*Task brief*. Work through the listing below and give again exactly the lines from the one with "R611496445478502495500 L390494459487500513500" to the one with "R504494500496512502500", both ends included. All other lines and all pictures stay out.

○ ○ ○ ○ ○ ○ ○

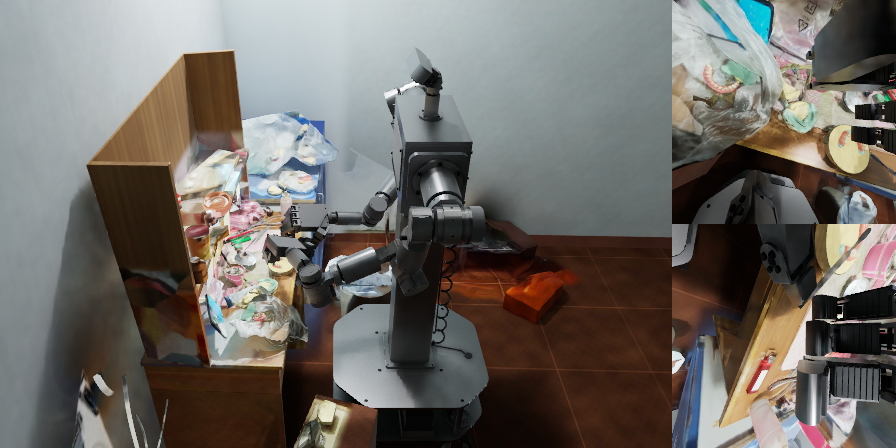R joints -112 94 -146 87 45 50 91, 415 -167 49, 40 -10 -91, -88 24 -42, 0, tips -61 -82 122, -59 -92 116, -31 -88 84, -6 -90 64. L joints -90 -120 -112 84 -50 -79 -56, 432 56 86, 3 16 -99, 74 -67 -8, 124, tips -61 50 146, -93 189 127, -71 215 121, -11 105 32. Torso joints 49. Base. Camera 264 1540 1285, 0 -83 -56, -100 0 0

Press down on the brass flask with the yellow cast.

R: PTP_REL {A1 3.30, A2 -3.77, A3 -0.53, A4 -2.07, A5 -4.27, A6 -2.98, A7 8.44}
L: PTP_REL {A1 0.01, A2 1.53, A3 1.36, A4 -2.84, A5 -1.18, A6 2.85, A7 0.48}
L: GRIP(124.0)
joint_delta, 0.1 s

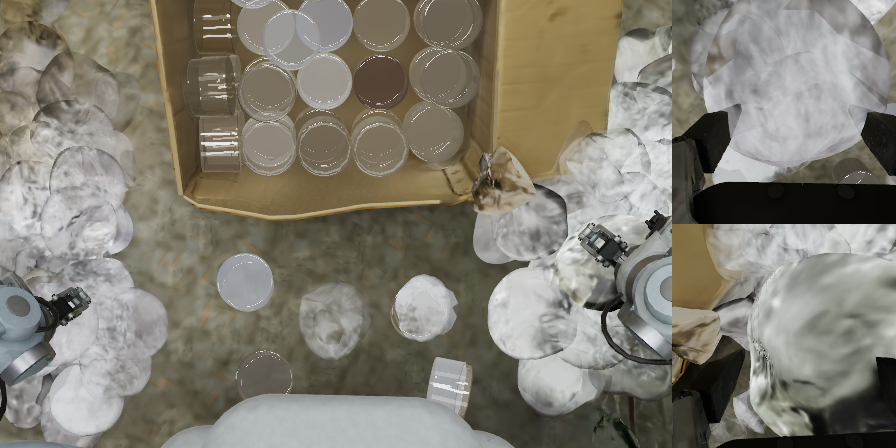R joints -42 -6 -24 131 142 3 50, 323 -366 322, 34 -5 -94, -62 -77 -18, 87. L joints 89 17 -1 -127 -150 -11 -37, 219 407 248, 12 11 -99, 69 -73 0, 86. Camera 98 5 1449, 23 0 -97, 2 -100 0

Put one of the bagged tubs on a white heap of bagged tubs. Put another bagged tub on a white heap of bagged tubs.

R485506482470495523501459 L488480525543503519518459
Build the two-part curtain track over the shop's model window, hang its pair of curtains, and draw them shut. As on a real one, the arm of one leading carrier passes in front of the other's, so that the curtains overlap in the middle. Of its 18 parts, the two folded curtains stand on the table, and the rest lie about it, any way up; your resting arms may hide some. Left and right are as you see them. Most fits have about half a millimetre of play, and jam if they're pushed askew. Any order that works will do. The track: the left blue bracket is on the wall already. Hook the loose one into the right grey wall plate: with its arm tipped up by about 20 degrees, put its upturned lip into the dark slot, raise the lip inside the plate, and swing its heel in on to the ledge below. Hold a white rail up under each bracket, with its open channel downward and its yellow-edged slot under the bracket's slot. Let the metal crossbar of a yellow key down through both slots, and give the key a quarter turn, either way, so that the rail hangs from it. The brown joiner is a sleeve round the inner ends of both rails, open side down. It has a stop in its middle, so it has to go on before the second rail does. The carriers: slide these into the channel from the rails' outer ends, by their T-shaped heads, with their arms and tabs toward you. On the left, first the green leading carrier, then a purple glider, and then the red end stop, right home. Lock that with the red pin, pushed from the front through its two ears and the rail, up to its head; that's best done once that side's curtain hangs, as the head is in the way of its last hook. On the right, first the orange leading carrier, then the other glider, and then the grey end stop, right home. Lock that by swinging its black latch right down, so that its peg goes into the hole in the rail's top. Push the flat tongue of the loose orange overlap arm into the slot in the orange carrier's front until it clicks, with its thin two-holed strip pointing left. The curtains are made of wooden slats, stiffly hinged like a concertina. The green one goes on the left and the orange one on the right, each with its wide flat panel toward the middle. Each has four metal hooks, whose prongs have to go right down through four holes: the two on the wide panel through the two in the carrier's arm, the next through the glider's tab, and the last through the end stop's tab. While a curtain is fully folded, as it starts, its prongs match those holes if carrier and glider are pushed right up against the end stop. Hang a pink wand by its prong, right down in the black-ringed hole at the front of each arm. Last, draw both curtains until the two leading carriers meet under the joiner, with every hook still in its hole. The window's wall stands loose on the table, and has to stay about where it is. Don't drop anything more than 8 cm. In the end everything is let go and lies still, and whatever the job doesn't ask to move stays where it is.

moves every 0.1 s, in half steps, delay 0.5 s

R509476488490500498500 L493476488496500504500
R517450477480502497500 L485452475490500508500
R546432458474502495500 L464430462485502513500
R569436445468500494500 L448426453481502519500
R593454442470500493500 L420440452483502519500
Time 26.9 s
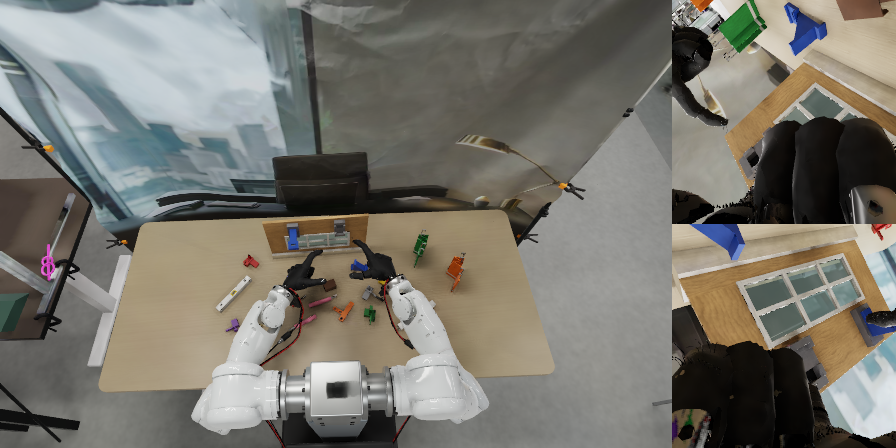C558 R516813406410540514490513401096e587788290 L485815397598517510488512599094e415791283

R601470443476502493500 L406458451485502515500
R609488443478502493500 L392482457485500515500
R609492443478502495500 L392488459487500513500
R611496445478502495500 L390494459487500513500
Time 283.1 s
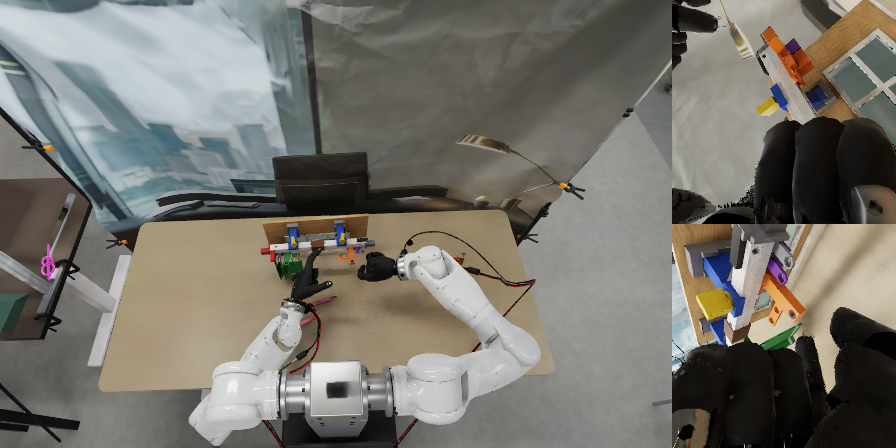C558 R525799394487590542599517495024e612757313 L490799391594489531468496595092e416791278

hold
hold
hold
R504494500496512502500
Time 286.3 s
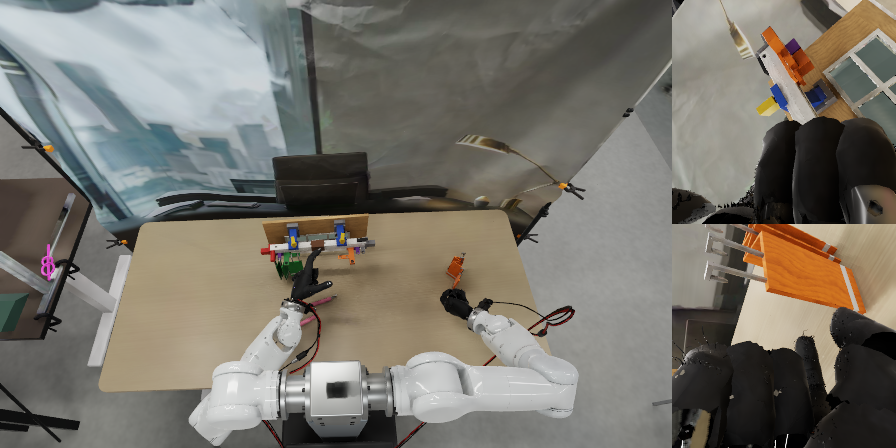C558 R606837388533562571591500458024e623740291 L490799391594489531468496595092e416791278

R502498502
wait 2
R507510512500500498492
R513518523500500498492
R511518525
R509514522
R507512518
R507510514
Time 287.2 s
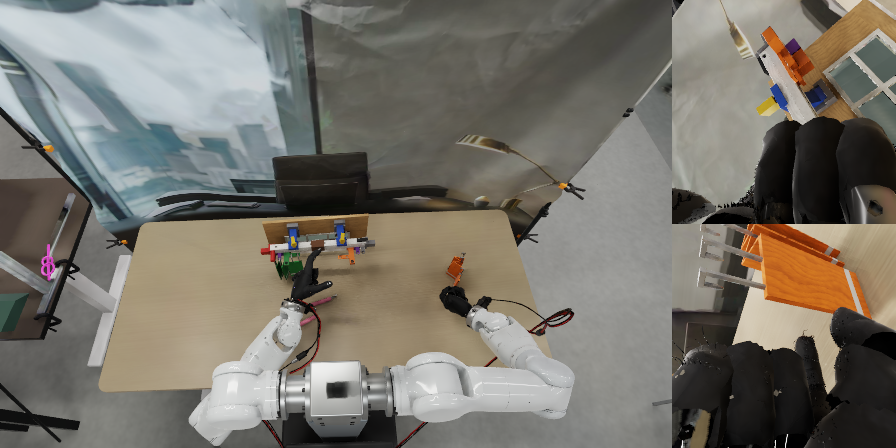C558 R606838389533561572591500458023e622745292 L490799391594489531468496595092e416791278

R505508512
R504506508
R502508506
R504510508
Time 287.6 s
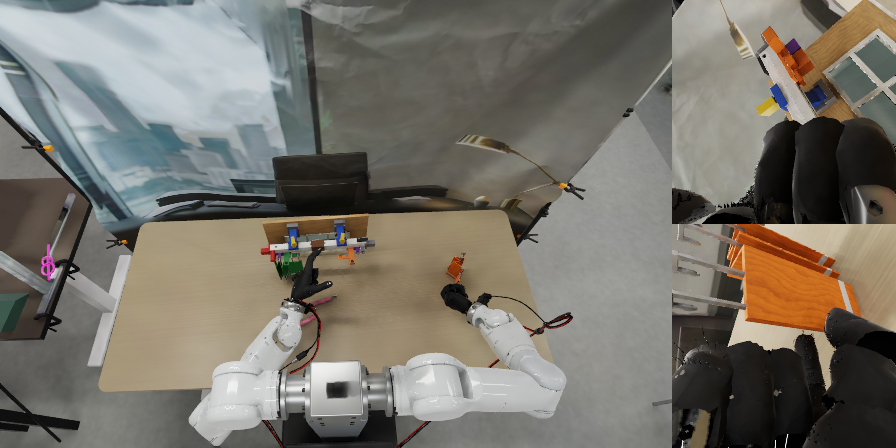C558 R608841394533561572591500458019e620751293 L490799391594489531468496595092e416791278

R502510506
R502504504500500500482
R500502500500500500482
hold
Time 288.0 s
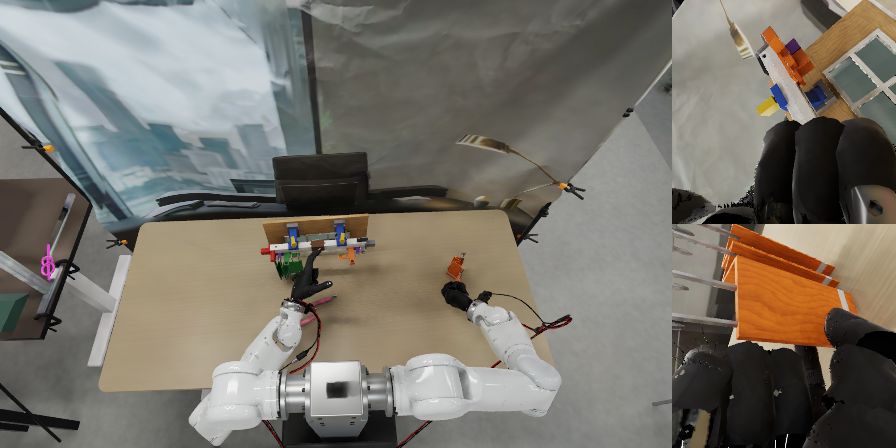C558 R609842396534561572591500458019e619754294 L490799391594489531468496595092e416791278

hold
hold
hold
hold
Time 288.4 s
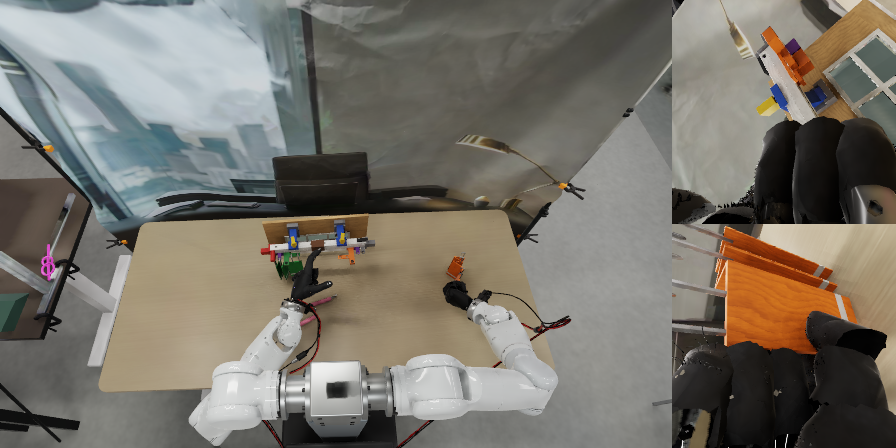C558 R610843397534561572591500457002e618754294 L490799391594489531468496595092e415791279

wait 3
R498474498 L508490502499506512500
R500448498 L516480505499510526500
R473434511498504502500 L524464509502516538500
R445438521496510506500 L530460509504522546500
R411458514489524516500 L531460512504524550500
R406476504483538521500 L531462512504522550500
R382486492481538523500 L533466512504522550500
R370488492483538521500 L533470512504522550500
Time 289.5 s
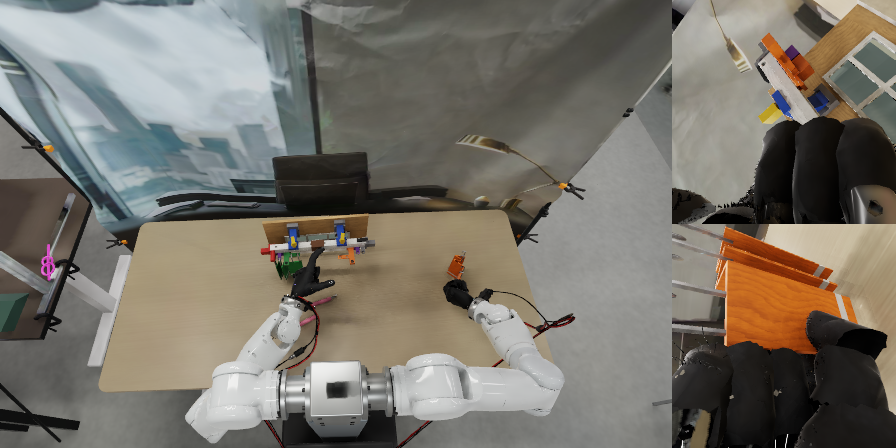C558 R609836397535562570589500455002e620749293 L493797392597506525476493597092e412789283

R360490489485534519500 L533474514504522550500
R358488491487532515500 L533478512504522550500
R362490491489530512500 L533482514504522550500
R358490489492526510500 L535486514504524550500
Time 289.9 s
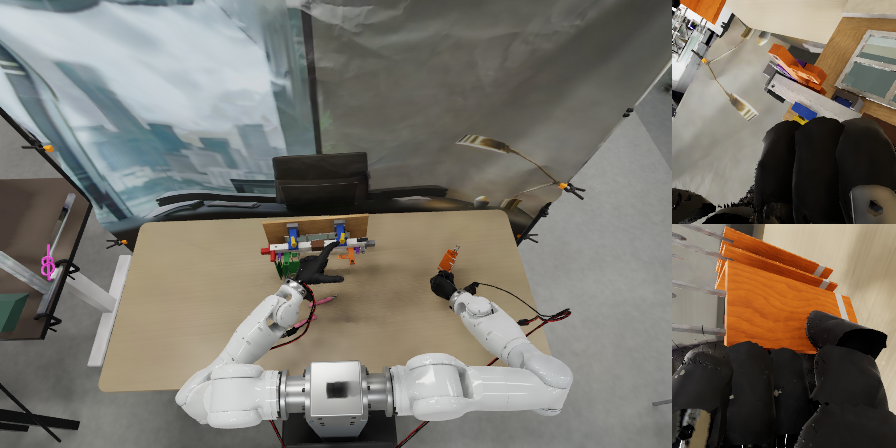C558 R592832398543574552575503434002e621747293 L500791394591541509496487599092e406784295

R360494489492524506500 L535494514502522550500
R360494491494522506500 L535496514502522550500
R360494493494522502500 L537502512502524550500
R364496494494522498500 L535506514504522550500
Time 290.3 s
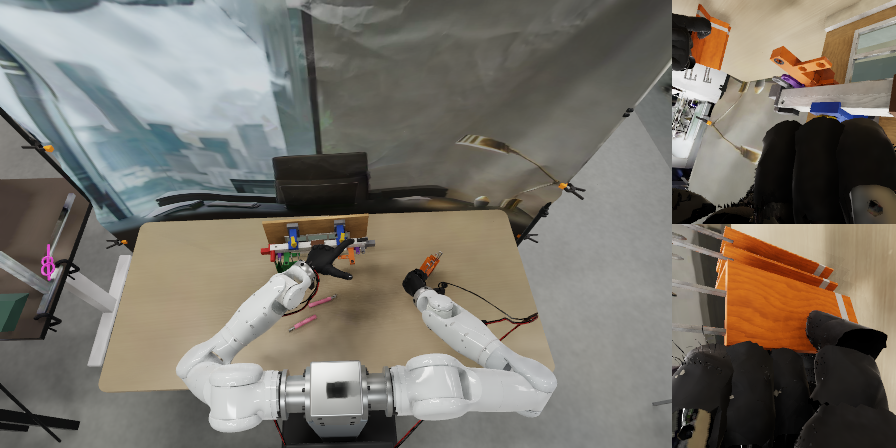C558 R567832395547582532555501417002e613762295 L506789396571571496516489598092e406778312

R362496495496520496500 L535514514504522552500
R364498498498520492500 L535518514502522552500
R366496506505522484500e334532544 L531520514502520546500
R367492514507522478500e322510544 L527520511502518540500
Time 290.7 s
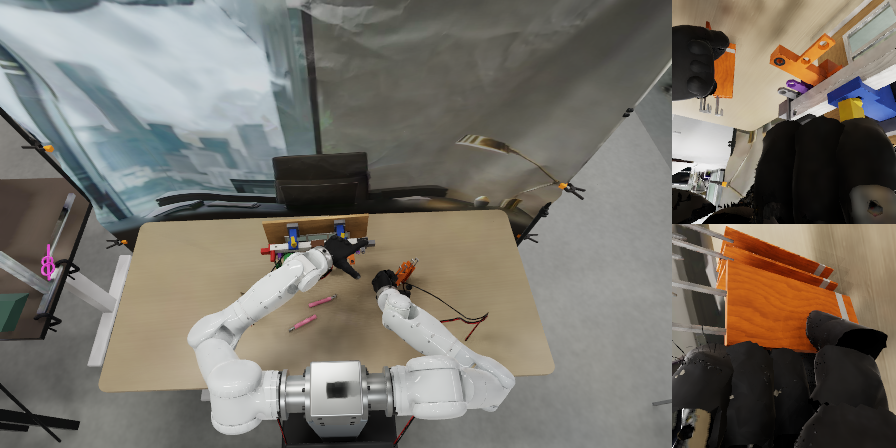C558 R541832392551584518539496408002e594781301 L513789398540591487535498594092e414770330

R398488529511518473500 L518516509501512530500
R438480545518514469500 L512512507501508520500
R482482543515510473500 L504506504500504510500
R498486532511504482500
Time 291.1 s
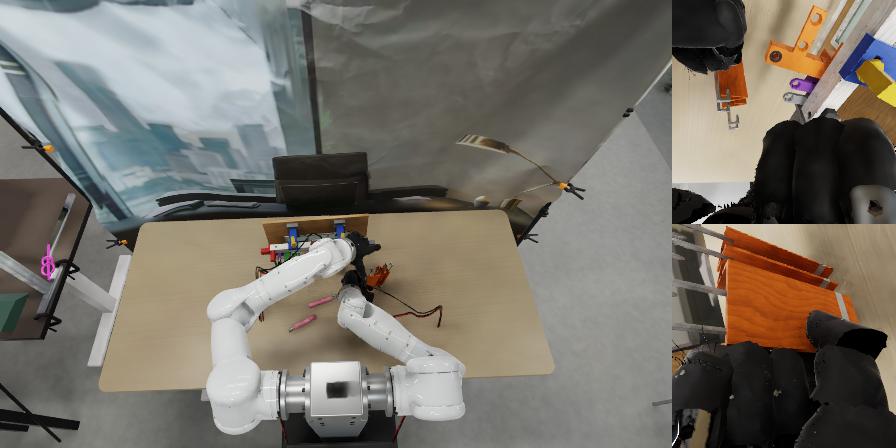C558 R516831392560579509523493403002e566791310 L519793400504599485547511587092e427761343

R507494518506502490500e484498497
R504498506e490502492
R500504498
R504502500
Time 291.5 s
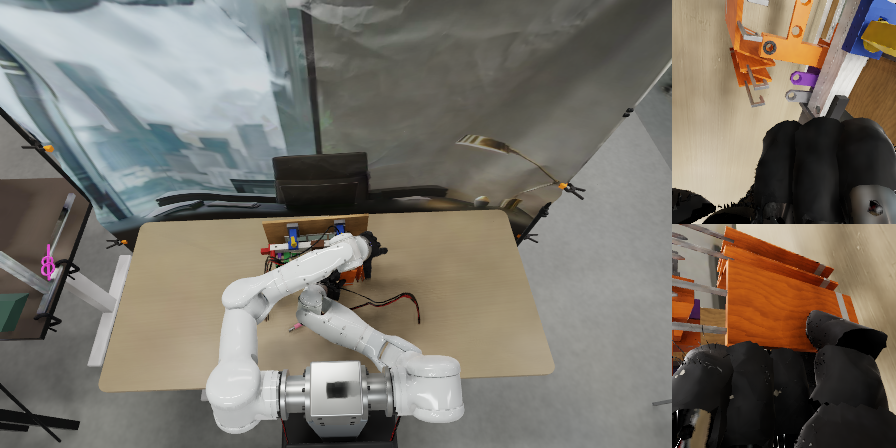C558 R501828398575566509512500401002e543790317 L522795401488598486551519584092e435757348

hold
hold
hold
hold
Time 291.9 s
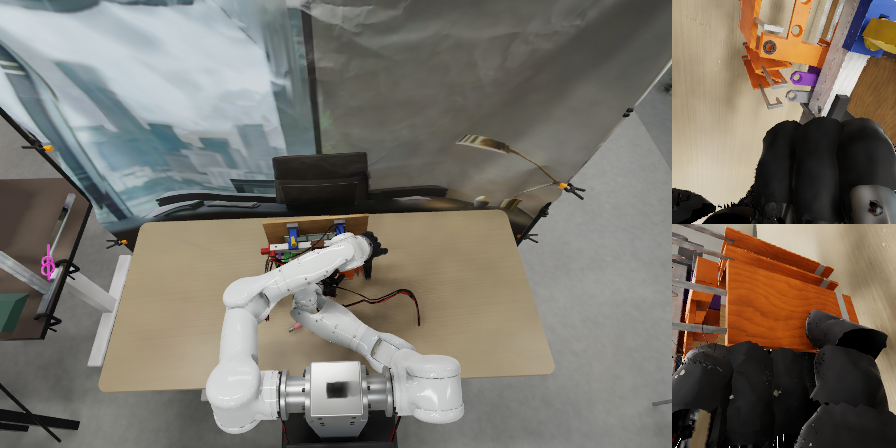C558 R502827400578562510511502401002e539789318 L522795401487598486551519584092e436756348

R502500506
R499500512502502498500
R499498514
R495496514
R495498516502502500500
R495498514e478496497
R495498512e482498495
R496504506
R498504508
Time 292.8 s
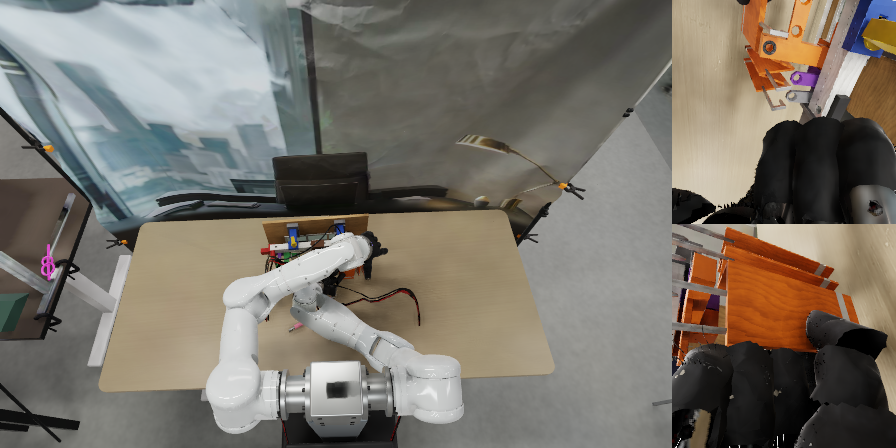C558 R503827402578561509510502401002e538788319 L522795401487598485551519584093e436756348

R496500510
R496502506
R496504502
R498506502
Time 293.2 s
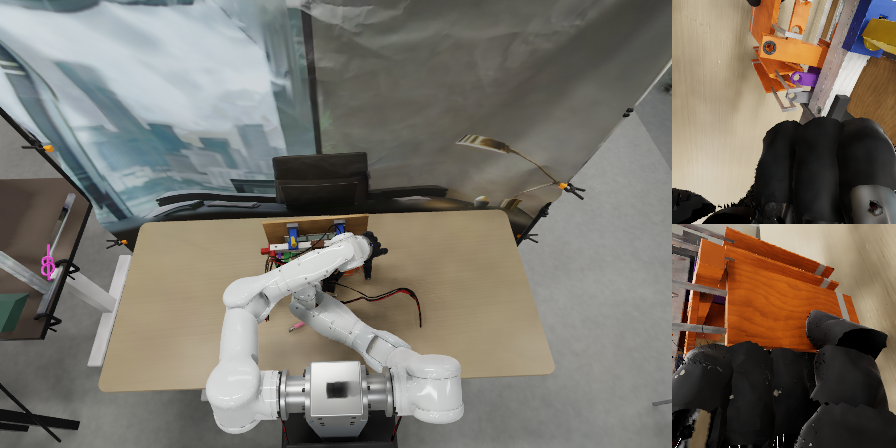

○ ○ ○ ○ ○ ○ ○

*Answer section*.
R611496445478502495500 L390494459487500513500
Time 283.1 s
C558 R525799394487590542599517495024e612757313 L490799391594489531468496595092e416791278

hold
hold
hold
R504494500496512502500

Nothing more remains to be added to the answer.